En Barcelona el impacto del Covid en la actividad de cruceros ha sido brutal. En el 2020 escalaron escasamente 71 cruceros concentrados en el inicio del año y en el año anterior fueron unas 800. Justo ahora a mediados del 2021 se empieza a ver una reactivación de este sector a nivel mundial. En España los protocolos se han hecho esperar y se han perdido oportunidades frente a otros países europeos que han reaccionado con mayor agilidad sin descuidar el aspecto de seguridad sanitaria.

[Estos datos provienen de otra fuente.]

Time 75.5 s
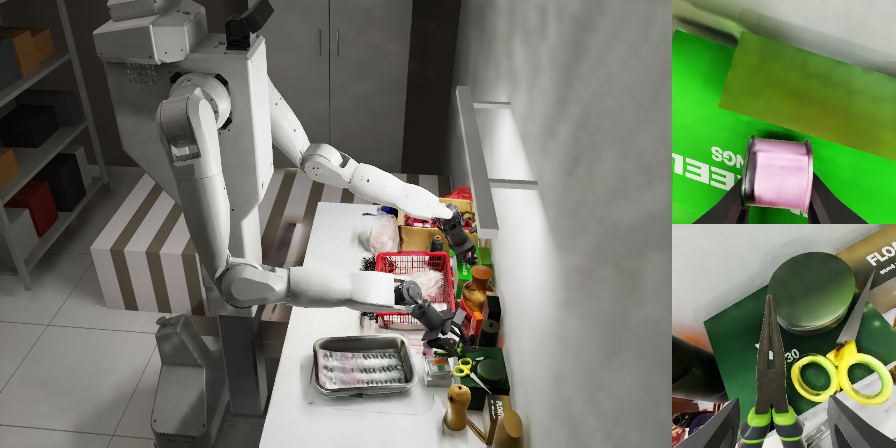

En España se trabajó bastante intensamente para tener una Ley que recogiera mejor nuestra figura y se consiguió en parte en el RD de consignación publicado en marzo del 2019. Uno de los puntos que refleja este RD es la creación de un registro oficial nacional. Básicamente una base de datos informatizada y pública que debía ser útil para armadores, clientes y autoridades. La realidad es que este registro aún no es efectivo y aparentemente está paralizado por falta de interés o de recursos.

Estos son momentos bastante convulsos para el sector, nos enfrentamos a una transformación tecnológica digital muy importante. El consignatario por su posición central y su función de coordinación de información y servicios entre el buque y tierra, ha de jugar un papel significativo. La ventanilla única nacional es parte de esta visión y debe integrarse con las plataformas portuarias y los distintos estamentos. Proyectos impulsados por la UE como el Simple (Simplification of Processes for a Logistic Enhancement) van a requerir nuestra atención y dedicación. Este tipo de iniciativas van encaminadas a mejorar la trazabilidad documental y de la carga, así como a permitir actuar telemáticamente a todos los actores de la cadena logística.

La transformación digital en el sector deberá ir estrechamente ligada a la formación continua y a la incorporación de nuevo talento. Desde la asociación llevamos años invirtiendo y promoviendo la formación especializada con la intención de cubrir el vacío existente con una formación técnico-práctica rigurosa. Hoy en día contamos con cursos on-line en colaboración con la UOC sobre la línea marítima regular, el transporte marítimo de carga rodada y próximamente sobre el sector tramp. Por nuestras aulas virtuales ya han pasado más de 600 alumnos de distintas nacionalidades. Estamos en contacto con la federación FONASBA y con distintas universidades para potenciar las formaciones en shipping y logística portuaria. Estamos convencidos de que es un sector esencial, muy dinámico y con gran futuro para los jóvenes. En este sentido se enmarca el acuerdo estratégico para el impulso de la formación profesional en el sector logístico portuario firmado el pasado marzo. Hay que esperar que estas iniciativas público-privadas den visibilidad al sector y atraigan juventud y talento.